„Wellen, Sturm und steife Brisen“ in der Bar jeder Vernunft: Leichtmatrosen ahoi!
Ja, hol mich doch der Klabautermann, wenn der Schöpfer dieser Show nicht zu viel Fassbinder geschaut oder zu viel Jean Genet gelesen hat. Wobei Genets berühmter, von Rainer Werner Fassbinder verfilmter Roman „Querelle“ nur das bekannteste Beispiel homoerotischer Matrosenfantasien ist, die sich in der Literatur finden lässt. Männer allein auf hoher See. Da muss es ja knistern und knattern.
Genau das ist auch der Ansatz des Kabarettisten Michael Frowin, von dem die Idee zur Matrosen-Show „Wellen, Sturm und steife Brisen“ stammt. Uraufgeführt wurde sie im Hamburger Theaterschiff, dessen künstlerischer Leiter Frowin ist, der in Berlin viele Stücke für die Kabaretttheater „Distel“ und „Stachelschweine“ geschrieben hat.
Der Berlin-Premiere in der Bar jeder Vernunft (bis 30.6. zu sehen) fehlt dieses maritime Ambiente und prompt fällt das Bühnenbild, das mit genieteten Stahlwänden das Innere eines Containerschiffs von heute zitiert, reichlich karg aus.
Um dem Topos Zeitlosigkeit und Seefahrerromantik zu verleihen, lauschen die drei Matrosen einem knisternden Radio, Baujahr ca. 1955, das später auch noch ein Eigenleben bekommt und als Off-Stimme gute Ratschläge verteilt.
Songs, die Seefahrerleid und -freud und sonstige Ozean- und Reisemetaphern bedienen, gibt es wie Sand am Meer. Von Hans Albers über Freddy Quinn bis zu Otis Redding und Charles Trenet oder Jacques Brels sind sie fester Bestandteil der Popkultur.
Aus Cher wird Ina Müller
Regisseur Frowin und seine Co-Autoren haben von Inas Müllers plattdeutscher Version „Stramm genuch“ des Cher-Klassikers „Strong enough“ bis zum Song „Girls, Girls, Girls“ der Band Sailor, der hier natürlich „Boys, Boys, Boys“ heißt, jede Menge Perlen für ihre Jukebox-Show zusammengesucht.
Eine Geschichte wäre aber auch ganz schön gewesen. Damit hapert es bei der auf sexy und hot getrimmten Show genauso wie mit der Dramaturgie.

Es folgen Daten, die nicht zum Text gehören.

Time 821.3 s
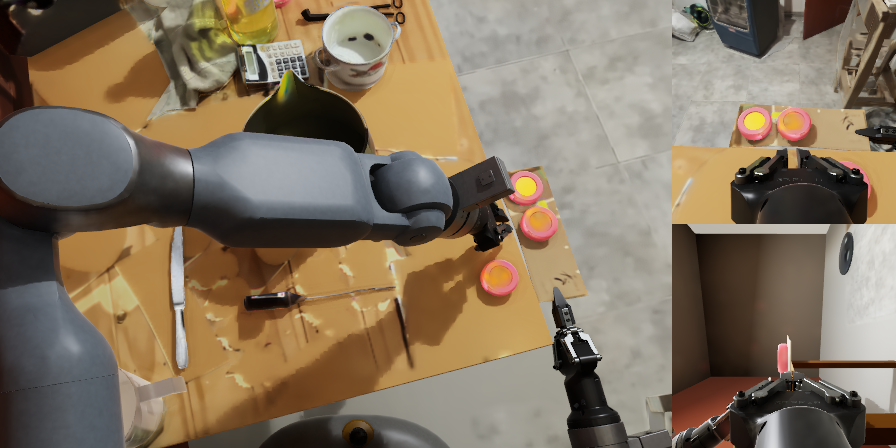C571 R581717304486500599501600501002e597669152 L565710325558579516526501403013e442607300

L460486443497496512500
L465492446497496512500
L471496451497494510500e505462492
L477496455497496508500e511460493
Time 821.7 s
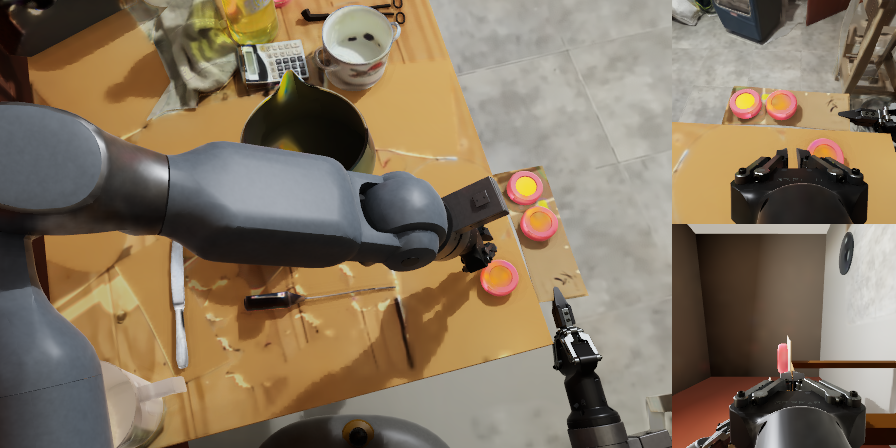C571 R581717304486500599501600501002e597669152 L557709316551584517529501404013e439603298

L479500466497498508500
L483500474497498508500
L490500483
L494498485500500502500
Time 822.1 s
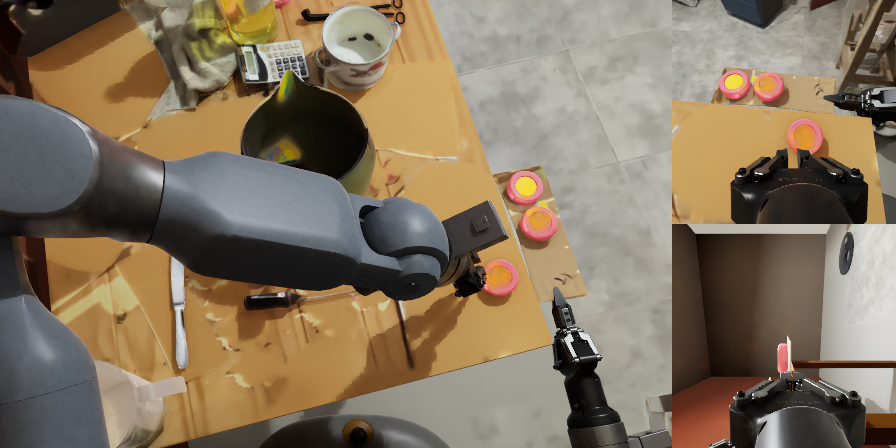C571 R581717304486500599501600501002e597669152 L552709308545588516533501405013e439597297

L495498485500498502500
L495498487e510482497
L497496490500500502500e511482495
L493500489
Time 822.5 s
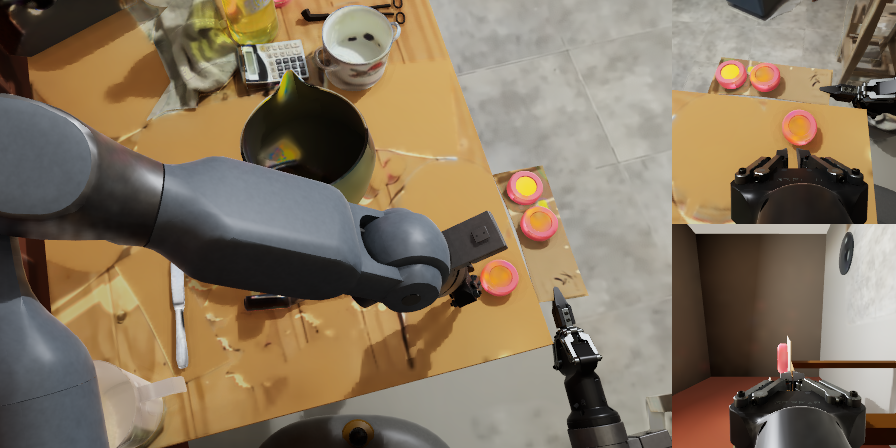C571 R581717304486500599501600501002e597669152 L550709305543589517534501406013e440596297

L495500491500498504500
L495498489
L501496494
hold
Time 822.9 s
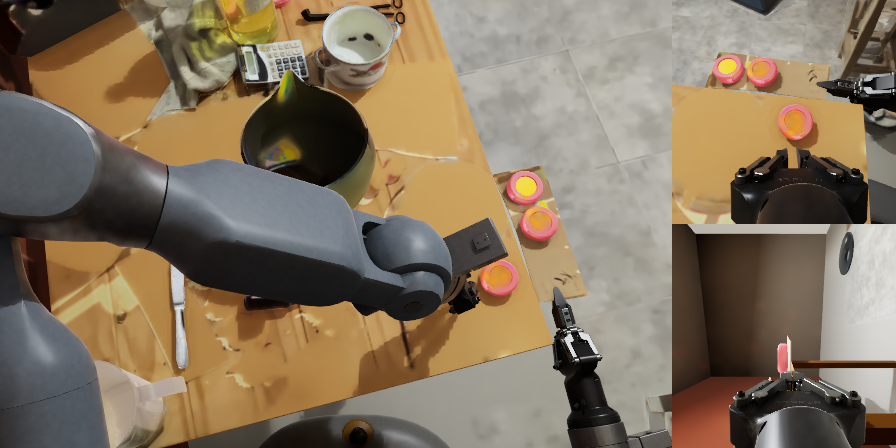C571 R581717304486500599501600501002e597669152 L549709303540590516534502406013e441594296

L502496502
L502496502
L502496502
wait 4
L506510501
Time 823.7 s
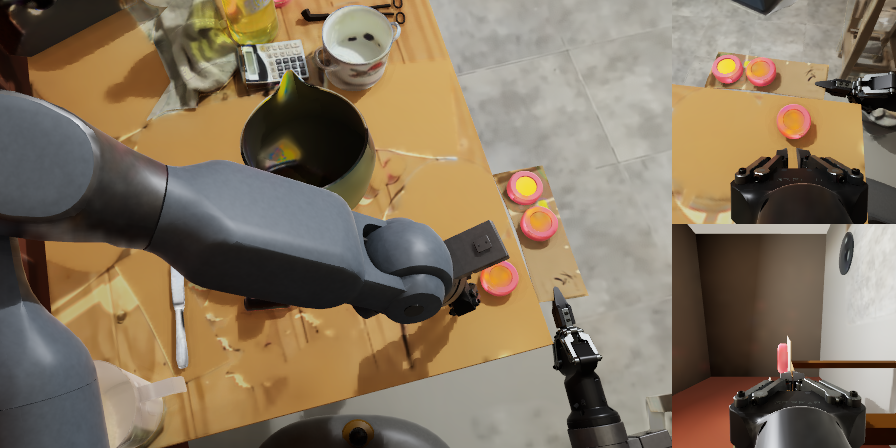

Immerhin sind die Tanzchoreografien knackig.
Und die drei Darsteller Patric Dull, Andreas Langsch und Martin Ruppel, die man in der ersten Showhälfte ihres blassen Charismas wegen noch für austauschbare Musicaldarsteller hält, gewinnen nach der Pause sichtlich an darstellerischer und gesanglicher Statur.
Dass die Bar jeder Vernunft die Matrosen-Show in der Hamburger Version, also gesungen zu Halbplayback, importiert hat, ist ein Fehler. Shantys, Seemannspop und maritime „On the Town“-Musicalseligkeit verulken, ohne in Handarbeit zumindest ein Schifferklavier anzuspielen, das ist keine gute Idee.
Besonders auf einer Bühne, die bei ihren Eigenproduktionen wie der grandiosen Veräppelung des ebenfalls populäre Männlichkeitsbilder beschwörenden Cowboy-Mythos unter dem Showtitel „Die fünf glorreichen Sieben“ selbstverständlich auf Livemusik setzt.